Can You Objectify Scent?

© Ilka Franz

By F&W Editors Posted October 11, 2016

Artist Zuza Mengham’s  creative sculptures represent five unisex fragrances.

Objectifying scent is fast becoming a popular pursuit for artistically-minded followers of fragrance. The latest example comes from London-based perfume-makers Laboratory Perfumes, who invited the artist Zuza Mengham to represent their five unisex scents in physical form. Seven kilograms of resin make up each of the infinitely Instagrammable, multi-faceted sculptures which were her answer to the call.

Mengham, whose work treads a line between art and design, typically likes to challenge functionality, by putting her exploration of materials and traditional craft techniques first.

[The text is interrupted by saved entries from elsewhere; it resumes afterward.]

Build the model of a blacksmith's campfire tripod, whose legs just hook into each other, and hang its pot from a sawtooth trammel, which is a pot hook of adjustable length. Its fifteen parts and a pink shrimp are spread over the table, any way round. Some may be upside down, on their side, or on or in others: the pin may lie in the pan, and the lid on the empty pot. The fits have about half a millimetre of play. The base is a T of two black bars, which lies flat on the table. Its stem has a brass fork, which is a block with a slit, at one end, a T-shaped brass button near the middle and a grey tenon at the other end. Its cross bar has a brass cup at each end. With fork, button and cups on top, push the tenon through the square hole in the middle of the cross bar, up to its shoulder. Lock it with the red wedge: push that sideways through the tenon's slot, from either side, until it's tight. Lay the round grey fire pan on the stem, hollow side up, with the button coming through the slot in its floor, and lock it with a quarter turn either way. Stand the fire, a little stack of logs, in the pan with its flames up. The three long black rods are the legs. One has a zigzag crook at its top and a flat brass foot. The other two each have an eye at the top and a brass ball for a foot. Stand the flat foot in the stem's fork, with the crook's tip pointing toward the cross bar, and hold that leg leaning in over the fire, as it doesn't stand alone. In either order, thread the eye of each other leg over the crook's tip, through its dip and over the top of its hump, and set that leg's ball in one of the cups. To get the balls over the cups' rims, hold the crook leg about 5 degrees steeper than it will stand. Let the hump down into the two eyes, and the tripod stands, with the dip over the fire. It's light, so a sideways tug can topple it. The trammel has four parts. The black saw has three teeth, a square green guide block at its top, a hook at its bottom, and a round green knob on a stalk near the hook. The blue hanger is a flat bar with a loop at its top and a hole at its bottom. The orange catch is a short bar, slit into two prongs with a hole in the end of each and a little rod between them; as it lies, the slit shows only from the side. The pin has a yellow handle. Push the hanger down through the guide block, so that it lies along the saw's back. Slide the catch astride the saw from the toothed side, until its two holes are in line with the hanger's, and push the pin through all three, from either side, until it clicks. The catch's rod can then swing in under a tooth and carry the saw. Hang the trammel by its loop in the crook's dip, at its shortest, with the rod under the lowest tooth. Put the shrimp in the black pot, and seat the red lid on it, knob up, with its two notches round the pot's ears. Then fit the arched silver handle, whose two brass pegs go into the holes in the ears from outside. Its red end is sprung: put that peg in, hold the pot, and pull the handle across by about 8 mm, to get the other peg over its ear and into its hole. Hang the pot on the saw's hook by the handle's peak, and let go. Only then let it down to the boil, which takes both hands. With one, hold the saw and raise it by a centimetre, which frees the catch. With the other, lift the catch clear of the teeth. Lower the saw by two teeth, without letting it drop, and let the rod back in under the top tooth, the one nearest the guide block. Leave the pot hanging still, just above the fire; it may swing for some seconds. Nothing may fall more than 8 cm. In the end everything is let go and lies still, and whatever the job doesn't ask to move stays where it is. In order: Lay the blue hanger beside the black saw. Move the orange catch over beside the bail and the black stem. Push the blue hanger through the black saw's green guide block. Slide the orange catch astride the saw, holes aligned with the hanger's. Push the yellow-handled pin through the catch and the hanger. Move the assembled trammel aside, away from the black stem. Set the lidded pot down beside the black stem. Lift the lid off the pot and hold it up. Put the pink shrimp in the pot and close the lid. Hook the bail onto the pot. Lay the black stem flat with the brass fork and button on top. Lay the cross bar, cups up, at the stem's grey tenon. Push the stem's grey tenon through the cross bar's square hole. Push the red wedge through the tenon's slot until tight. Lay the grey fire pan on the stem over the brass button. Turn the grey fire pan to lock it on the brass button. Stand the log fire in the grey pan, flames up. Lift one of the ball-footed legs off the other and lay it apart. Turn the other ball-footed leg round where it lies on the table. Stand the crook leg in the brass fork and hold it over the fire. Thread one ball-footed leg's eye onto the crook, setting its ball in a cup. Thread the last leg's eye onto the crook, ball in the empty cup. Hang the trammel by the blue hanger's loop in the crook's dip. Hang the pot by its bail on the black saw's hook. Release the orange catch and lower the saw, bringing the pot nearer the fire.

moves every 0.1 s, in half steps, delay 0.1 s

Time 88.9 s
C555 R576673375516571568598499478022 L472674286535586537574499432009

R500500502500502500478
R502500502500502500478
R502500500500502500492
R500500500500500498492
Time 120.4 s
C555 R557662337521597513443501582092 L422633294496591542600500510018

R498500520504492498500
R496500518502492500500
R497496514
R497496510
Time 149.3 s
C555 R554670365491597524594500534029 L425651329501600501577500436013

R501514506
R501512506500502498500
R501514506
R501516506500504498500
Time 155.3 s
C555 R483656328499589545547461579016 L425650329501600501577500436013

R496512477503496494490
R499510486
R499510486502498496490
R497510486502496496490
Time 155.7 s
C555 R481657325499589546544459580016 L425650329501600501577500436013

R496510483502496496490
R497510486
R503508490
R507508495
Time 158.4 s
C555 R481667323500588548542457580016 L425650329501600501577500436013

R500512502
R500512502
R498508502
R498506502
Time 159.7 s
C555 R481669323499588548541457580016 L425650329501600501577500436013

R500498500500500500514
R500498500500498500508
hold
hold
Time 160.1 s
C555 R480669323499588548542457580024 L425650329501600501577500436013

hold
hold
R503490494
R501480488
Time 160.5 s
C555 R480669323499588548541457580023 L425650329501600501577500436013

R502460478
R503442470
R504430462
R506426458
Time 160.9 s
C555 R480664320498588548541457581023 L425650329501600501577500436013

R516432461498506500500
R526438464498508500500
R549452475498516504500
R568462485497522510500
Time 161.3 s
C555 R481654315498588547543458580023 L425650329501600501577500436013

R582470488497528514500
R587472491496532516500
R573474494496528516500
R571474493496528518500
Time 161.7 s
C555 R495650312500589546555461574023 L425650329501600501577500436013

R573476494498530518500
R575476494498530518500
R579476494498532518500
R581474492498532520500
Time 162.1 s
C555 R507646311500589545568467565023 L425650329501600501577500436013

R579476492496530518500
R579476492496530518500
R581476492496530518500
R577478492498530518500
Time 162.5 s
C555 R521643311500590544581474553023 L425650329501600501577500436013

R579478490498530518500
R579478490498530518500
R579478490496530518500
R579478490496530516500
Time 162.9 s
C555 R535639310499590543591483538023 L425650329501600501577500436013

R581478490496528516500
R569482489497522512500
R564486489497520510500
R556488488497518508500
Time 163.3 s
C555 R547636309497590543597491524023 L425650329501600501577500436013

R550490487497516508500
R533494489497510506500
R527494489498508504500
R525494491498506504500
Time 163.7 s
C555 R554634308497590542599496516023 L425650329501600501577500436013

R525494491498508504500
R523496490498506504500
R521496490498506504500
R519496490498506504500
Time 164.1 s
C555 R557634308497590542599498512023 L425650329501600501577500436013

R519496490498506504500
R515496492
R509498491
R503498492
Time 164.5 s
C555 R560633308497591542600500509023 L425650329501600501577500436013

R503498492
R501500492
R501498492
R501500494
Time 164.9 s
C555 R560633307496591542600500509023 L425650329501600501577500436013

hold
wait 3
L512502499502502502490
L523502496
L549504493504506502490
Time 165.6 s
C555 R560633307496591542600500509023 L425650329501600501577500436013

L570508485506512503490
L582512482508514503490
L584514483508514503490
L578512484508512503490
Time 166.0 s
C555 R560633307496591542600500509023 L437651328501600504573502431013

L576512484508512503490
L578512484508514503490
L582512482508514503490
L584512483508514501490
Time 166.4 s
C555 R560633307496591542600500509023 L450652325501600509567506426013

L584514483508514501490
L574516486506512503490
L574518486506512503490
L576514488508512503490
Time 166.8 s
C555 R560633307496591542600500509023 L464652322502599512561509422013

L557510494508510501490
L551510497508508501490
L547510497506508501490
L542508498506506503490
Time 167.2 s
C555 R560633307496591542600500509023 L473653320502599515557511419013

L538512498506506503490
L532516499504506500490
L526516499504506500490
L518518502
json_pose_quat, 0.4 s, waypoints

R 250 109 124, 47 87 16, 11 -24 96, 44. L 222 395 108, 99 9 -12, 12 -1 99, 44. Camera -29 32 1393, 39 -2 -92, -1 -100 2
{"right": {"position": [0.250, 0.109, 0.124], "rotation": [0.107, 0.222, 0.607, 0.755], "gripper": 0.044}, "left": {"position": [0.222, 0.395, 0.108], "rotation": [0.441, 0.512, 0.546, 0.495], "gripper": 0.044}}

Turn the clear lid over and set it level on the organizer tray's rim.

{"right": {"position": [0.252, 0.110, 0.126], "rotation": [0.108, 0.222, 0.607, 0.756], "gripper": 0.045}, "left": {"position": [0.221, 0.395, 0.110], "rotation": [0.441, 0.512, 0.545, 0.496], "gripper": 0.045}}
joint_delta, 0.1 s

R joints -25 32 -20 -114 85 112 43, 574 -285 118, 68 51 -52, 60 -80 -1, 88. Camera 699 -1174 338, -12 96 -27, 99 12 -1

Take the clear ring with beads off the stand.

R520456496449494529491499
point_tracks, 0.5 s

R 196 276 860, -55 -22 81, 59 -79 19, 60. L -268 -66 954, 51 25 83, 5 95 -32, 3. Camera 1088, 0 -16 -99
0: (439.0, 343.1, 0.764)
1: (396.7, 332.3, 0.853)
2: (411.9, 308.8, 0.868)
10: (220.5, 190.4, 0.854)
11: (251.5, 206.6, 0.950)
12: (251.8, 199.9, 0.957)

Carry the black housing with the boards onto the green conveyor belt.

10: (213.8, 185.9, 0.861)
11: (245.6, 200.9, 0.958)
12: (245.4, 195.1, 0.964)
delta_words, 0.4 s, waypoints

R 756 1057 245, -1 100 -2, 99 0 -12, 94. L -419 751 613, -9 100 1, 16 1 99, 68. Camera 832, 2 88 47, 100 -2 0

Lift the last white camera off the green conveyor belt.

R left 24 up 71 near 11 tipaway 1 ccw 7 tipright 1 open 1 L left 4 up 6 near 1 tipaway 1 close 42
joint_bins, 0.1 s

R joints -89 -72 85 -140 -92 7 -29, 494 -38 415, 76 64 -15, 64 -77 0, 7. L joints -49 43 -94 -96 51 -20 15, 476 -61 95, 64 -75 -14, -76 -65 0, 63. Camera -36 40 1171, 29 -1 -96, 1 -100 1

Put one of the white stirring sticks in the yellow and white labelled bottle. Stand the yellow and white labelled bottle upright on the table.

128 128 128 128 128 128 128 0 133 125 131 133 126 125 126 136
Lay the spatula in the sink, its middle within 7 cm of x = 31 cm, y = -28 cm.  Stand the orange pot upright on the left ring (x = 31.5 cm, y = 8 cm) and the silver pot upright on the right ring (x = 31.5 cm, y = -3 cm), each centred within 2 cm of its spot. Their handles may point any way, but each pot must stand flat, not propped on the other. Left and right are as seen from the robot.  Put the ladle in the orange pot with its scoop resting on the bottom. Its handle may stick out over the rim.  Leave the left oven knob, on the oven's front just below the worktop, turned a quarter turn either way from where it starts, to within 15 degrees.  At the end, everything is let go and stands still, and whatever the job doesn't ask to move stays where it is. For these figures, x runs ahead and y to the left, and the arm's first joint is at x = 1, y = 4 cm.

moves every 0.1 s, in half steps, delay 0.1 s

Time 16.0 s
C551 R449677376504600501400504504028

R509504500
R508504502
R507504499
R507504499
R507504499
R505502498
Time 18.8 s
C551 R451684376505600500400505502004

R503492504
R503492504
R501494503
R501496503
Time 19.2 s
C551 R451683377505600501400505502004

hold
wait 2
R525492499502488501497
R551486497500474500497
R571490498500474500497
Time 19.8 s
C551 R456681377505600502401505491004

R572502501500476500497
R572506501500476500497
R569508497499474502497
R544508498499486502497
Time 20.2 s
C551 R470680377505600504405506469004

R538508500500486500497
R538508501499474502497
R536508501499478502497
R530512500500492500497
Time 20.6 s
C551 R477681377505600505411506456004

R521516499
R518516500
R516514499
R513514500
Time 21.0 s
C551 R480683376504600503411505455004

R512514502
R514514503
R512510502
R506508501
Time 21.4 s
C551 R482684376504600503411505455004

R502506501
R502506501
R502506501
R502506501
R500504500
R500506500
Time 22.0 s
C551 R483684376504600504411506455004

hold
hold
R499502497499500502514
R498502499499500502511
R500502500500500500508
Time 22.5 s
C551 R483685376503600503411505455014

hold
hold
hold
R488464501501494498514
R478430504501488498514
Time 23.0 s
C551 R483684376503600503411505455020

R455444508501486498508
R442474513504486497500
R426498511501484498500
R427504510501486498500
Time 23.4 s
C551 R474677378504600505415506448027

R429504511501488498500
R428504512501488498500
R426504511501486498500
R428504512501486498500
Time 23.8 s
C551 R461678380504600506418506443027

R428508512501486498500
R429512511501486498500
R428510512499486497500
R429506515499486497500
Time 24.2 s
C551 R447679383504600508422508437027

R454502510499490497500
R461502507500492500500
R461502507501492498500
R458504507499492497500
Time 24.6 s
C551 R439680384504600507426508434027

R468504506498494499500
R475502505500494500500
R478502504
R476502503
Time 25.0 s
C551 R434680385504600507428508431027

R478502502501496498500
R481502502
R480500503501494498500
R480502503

Her art often look like pieces of design but have limited use, with metal and resin being among her favored materials. Her experiments with resin have resulted in a line of jewellery, one area in which abstract sculpture can easily acquire a function, and now this experimental visualisation of olfactory art, which remains resolutely abstract.

Flowers, herbs, aromatic botanicals, nature and irrepressible curiosity are the springboard for Laboratory Perfumes’ creations and provided the muse for the unique sculptures.

Each one takes its name and inspiration from the perfumes; Atlas, Amber, Gorse, Samphire and Tonka. Mengham made a conscious choice not to read the descriptions that came with the samples but took inspiration from smelling them herself, closely studying individual elements of nature and interpreting these with color, shape and texture using the distinctly man-made material.

The resulting sculptures are strikingly colorful and texturally playful inside but smooth-faceted and gem-like on the outside. For the piece based on the scent Atlas, which is the newest fragrance in Laboratory Perfumes’ stable and, inspired by Morocco’s Atlas Mountains, is built around notes of tobacco, rum, vanilla and hay, Mengham says, 'I flushed a chestnutty cherry color to create a marbling effect, which captures the idea of the movement in an airy lofty peak.'

Like the perfumes that inspire them, Zuza Mengham’s creations are breaths of fresh air.